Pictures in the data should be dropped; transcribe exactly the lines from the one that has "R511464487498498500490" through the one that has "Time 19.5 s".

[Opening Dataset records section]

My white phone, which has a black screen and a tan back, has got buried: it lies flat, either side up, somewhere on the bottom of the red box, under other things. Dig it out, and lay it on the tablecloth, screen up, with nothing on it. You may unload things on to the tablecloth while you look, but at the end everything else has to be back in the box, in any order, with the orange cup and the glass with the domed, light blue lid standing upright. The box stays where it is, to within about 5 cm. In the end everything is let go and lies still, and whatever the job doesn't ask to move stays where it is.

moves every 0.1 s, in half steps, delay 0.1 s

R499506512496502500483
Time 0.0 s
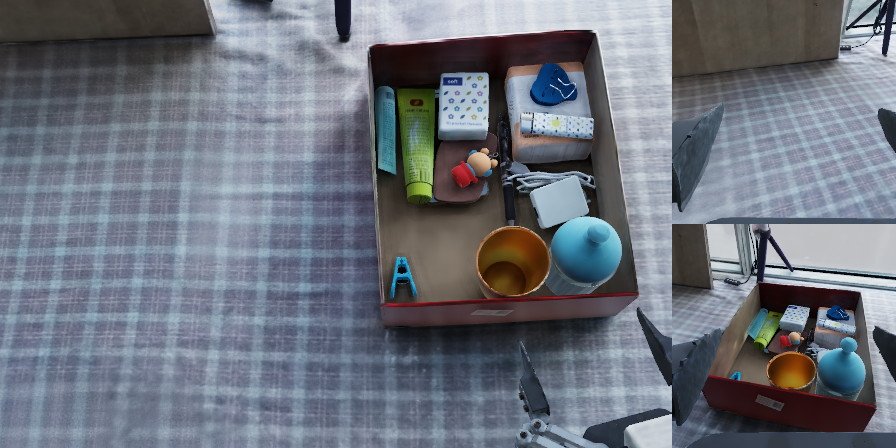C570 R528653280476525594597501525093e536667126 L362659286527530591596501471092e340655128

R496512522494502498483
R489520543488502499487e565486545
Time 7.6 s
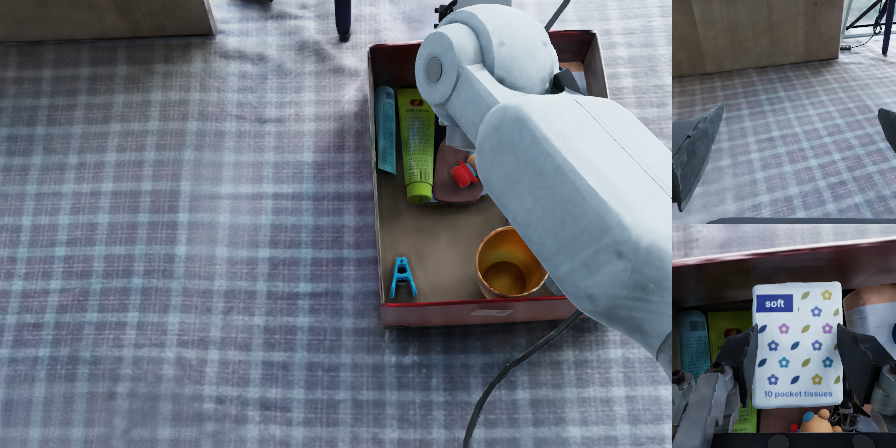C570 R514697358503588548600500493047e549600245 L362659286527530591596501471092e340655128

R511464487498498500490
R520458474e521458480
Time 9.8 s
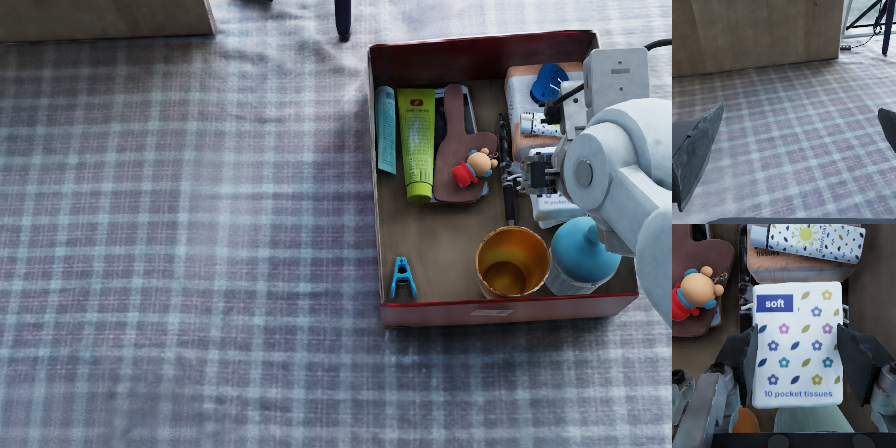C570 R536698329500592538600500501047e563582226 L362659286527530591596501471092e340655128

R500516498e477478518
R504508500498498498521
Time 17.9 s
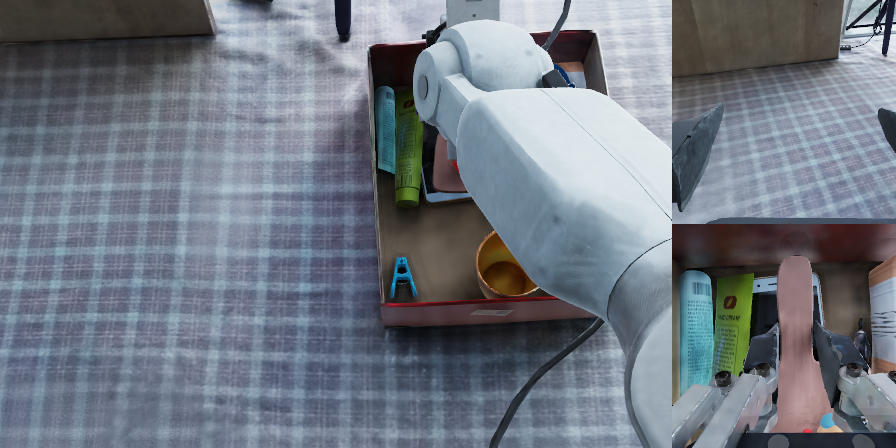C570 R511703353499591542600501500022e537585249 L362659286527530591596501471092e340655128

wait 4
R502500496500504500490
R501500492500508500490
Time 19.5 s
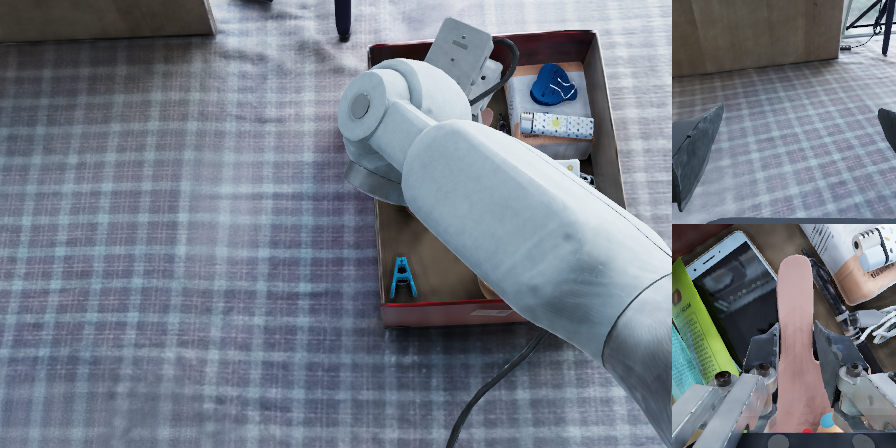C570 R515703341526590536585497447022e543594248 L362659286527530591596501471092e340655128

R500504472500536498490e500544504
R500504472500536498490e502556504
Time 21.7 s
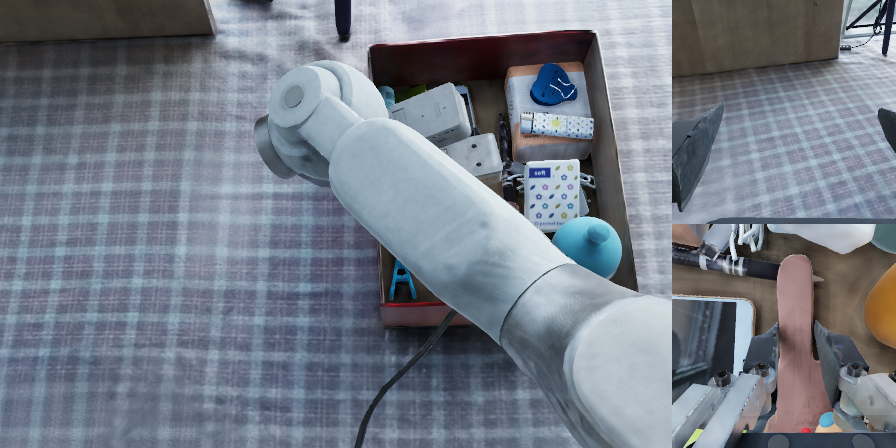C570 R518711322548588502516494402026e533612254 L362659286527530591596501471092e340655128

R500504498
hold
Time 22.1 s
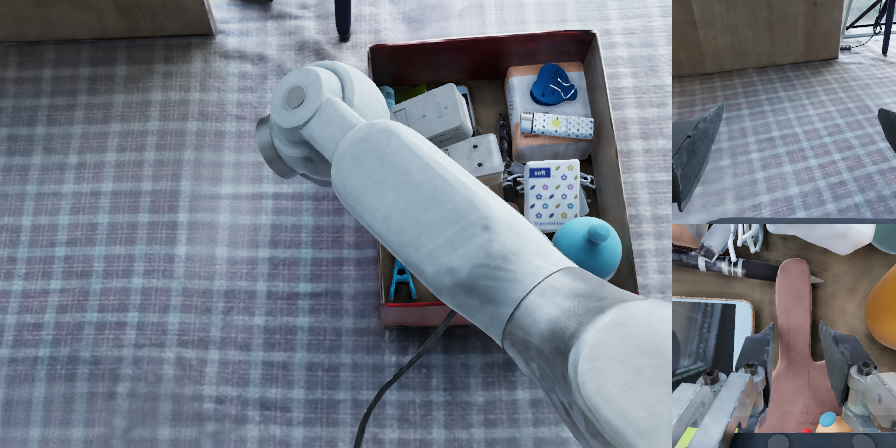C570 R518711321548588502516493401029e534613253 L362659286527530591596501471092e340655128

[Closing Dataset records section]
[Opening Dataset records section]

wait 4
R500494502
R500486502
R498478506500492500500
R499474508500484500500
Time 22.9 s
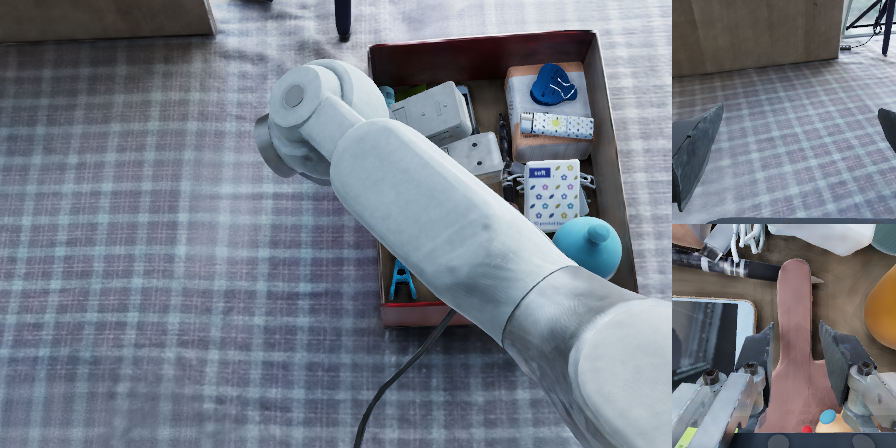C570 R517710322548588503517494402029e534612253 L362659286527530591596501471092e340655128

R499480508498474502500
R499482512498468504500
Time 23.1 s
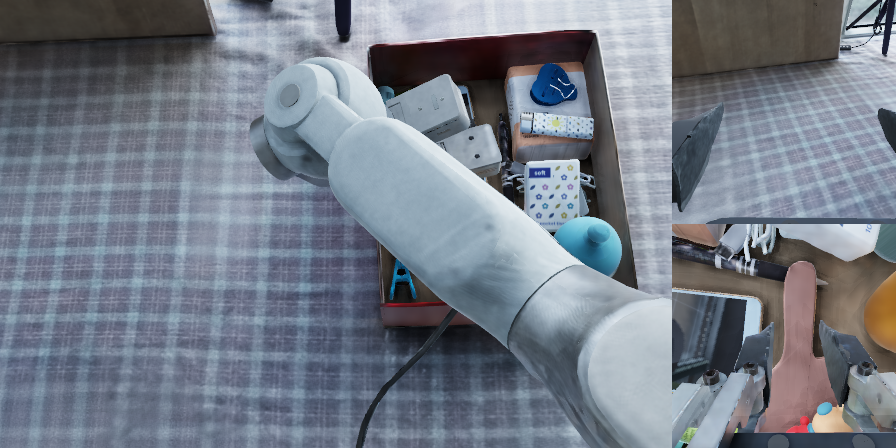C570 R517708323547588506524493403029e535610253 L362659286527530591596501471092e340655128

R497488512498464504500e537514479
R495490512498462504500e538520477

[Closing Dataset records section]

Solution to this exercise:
R511464487498498500490
R520458474e521458480
Time 9.8 s
C570 R536698329500592538600500501047e563582226 L362659286527530591596501471092e340655128

R500516498e477478518
R504508500498498498521
Time 17.9 s
C570 R511703353499591542600501500022e537585249 L362659286527530591596501471092e340655128

wait 4
R502500496500504500490
R501500492500508500490
Time 19.5 s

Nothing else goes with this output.